This little piggy...

It all started when somebody realized it was time to start thinking about Thanksgiving.  Putting together a classic Turkey Day feast is a challenge in Kenya - the main obstacle being the main course.  Needless to say, plastic wrapped Butterball deliciousness complete with temperature pin are, well, nowhere to be found.  There are, however, if you look hard enough, plenty of real live birds walking around with no U.S. President to grant them clemency at the last minute.

I think you can see where this is going.

Yup.  You'll soon be reading about how Voldemort (The Gobbler?  We're still working on names.), our newest compound resident, will be roasty-toasty and on his way toward providing us with holiday nourishment.

Well, not this post.  But all this talk about our upcoming holiday got us thinking - mostly about other animals we could turn into food.  And that turned into a pig roast.

With this pig:

Oink!
Cute, no?  (Say no - you'll be happier if you find him ugly.)

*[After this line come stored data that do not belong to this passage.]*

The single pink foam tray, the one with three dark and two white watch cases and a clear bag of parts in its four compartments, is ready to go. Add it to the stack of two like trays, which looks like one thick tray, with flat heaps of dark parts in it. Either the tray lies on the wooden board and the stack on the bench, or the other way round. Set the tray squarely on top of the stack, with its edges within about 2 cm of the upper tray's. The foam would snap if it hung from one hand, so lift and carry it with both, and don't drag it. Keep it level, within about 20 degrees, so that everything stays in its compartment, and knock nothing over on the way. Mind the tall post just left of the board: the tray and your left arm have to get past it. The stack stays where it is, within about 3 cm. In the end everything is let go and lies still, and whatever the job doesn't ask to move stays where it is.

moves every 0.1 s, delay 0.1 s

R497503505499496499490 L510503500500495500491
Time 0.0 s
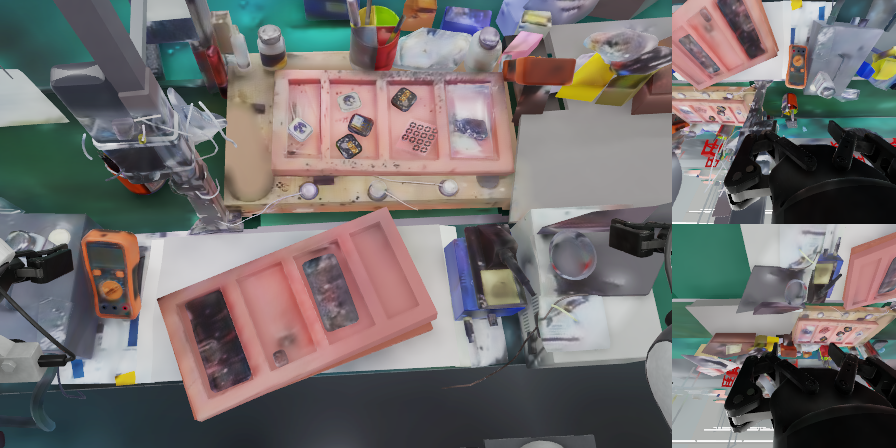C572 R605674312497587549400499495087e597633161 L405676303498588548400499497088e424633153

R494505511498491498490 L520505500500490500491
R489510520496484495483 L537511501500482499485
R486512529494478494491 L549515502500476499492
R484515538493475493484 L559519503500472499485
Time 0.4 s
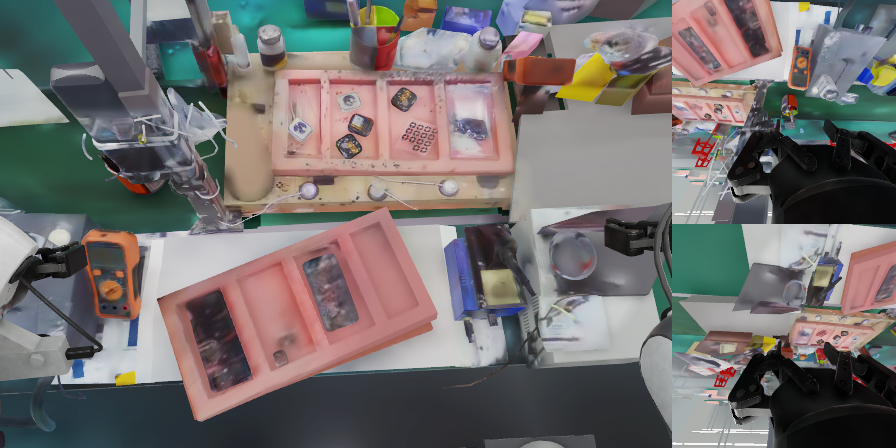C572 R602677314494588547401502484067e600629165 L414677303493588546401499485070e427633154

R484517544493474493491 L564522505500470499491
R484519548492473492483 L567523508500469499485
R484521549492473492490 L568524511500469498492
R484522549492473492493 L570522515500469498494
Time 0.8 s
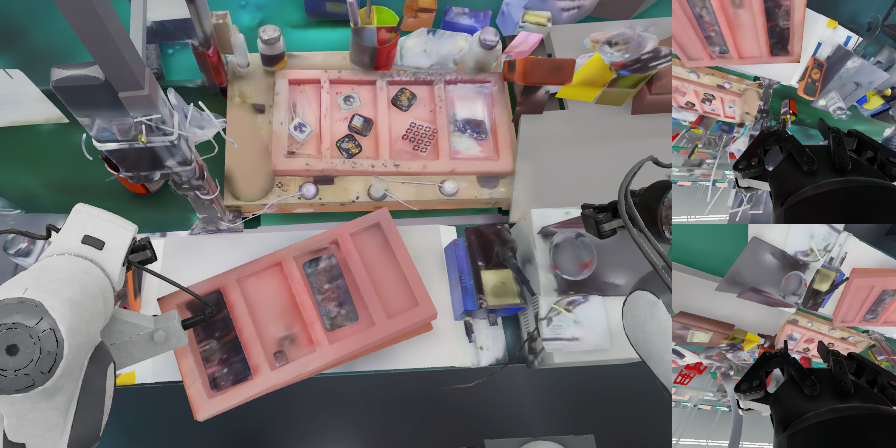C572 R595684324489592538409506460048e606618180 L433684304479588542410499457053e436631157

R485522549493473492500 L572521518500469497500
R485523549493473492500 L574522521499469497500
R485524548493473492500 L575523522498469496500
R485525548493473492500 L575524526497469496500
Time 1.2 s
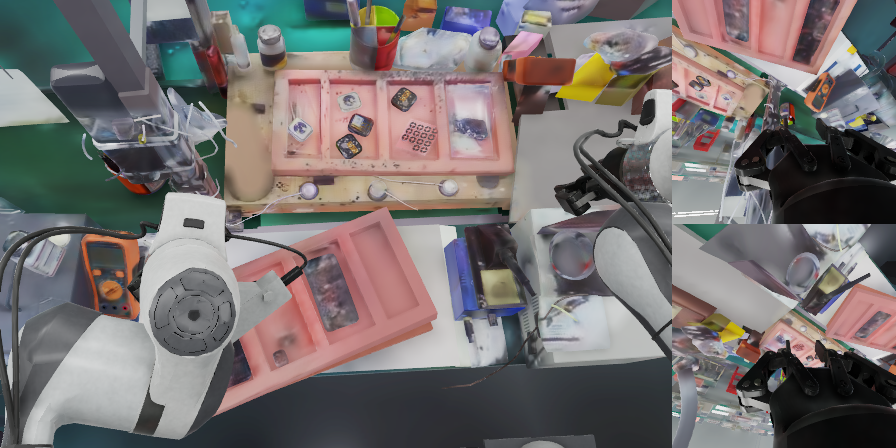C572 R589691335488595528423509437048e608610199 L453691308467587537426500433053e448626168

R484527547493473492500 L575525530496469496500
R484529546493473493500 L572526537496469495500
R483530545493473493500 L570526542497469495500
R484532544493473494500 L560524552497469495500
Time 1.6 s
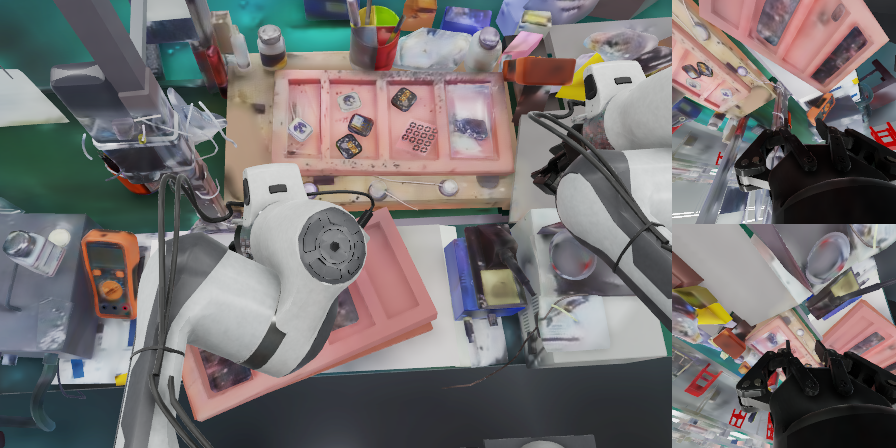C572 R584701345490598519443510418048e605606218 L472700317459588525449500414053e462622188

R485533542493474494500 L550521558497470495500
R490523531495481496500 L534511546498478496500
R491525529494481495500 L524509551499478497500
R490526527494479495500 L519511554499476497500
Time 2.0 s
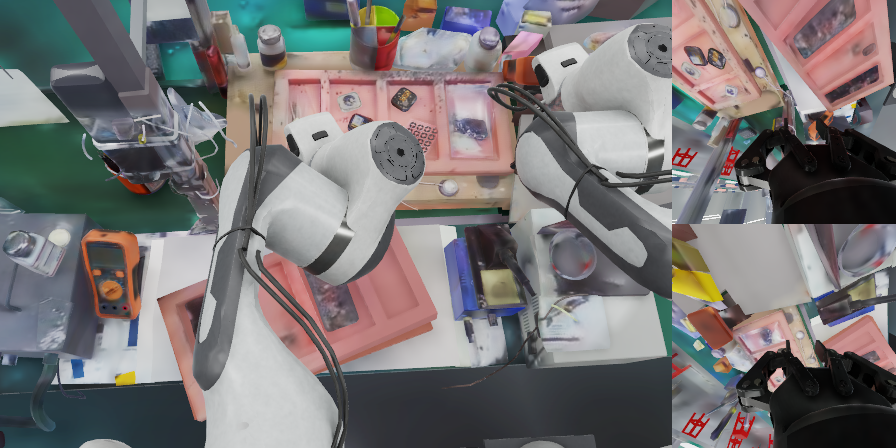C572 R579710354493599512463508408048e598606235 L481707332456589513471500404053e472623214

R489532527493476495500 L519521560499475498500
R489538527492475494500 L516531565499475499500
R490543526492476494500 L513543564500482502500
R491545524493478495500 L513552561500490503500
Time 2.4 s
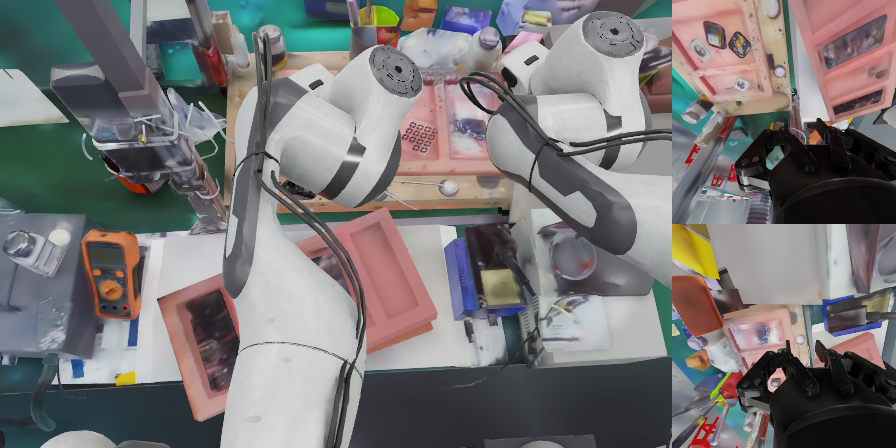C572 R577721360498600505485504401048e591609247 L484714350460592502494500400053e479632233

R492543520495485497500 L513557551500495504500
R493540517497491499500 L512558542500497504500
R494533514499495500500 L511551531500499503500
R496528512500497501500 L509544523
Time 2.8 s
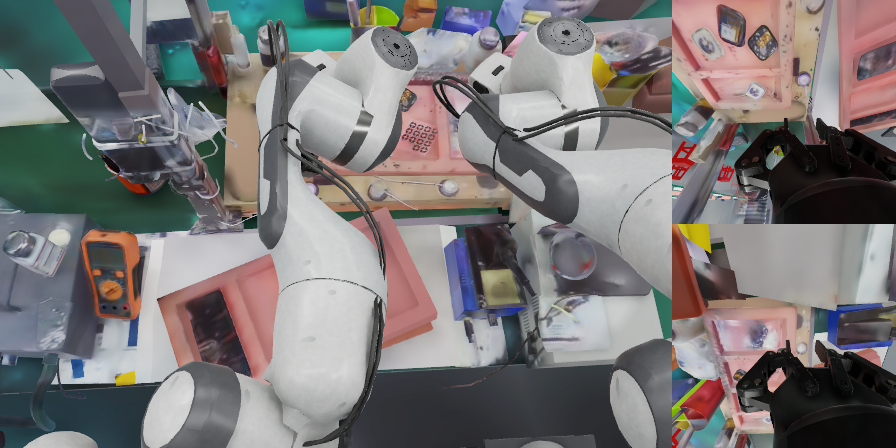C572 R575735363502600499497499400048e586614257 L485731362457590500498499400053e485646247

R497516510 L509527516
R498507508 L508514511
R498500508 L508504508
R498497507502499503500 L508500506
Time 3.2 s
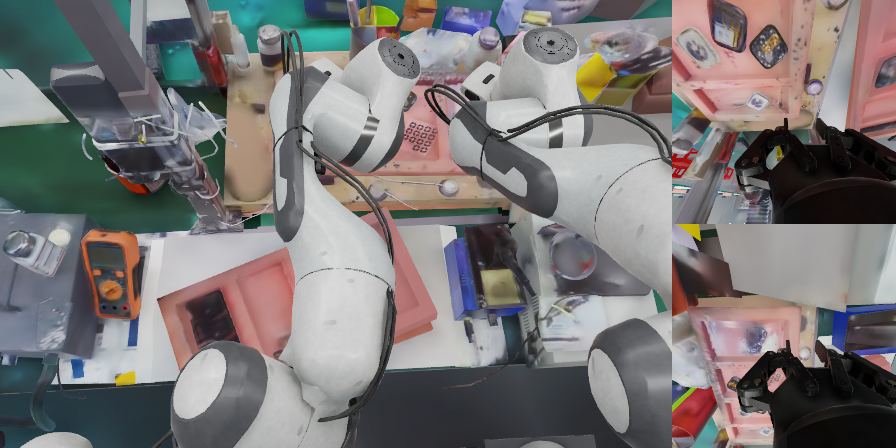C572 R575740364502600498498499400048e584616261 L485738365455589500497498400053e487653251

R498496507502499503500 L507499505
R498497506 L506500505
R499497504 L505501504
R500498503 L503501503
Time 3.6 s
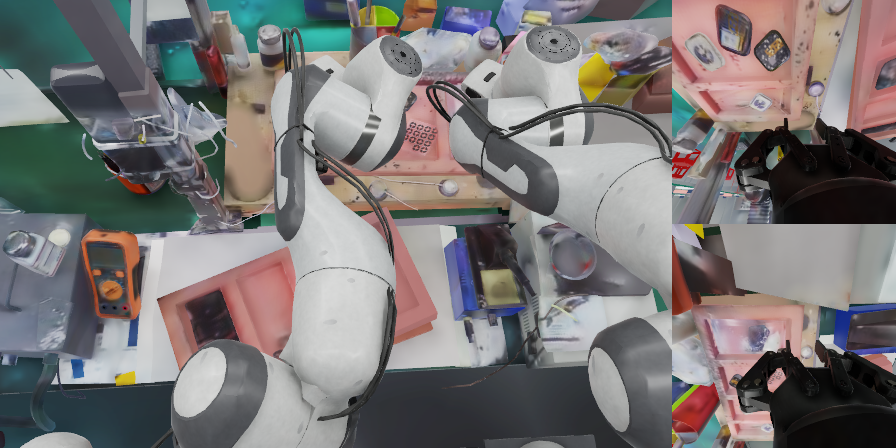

We kept him at a friend's house out of respect for some of our vegetarian colleagues.  That morning, we went for the slaughter.  A man named Amos came, took a look at the chef's knives we had brought, laughed, and broke out his panga (machete).  After that it all happened pretty quickly.  They hog tied his back legs and secured the rope to a tree trunk.  Someone grabbed his mouth and ears and pulled him out taught.  Then one big hack, some sawing, a few more quick cuts and the head was tossed away.  They dragged the body over to some banana leaves where it twitched for the next twenty minutes or so.  (By twitched, I mean thrashed.  It was pretty gnarly.)

At this point, I regained a level of self-awareness I hadn't entirely recognized having lost.  I was about 15 feet further back than where I started at the first hack.

After that, the headless body was shaved, gutted, and dismembered.

And subsequently devoured.

De-lish.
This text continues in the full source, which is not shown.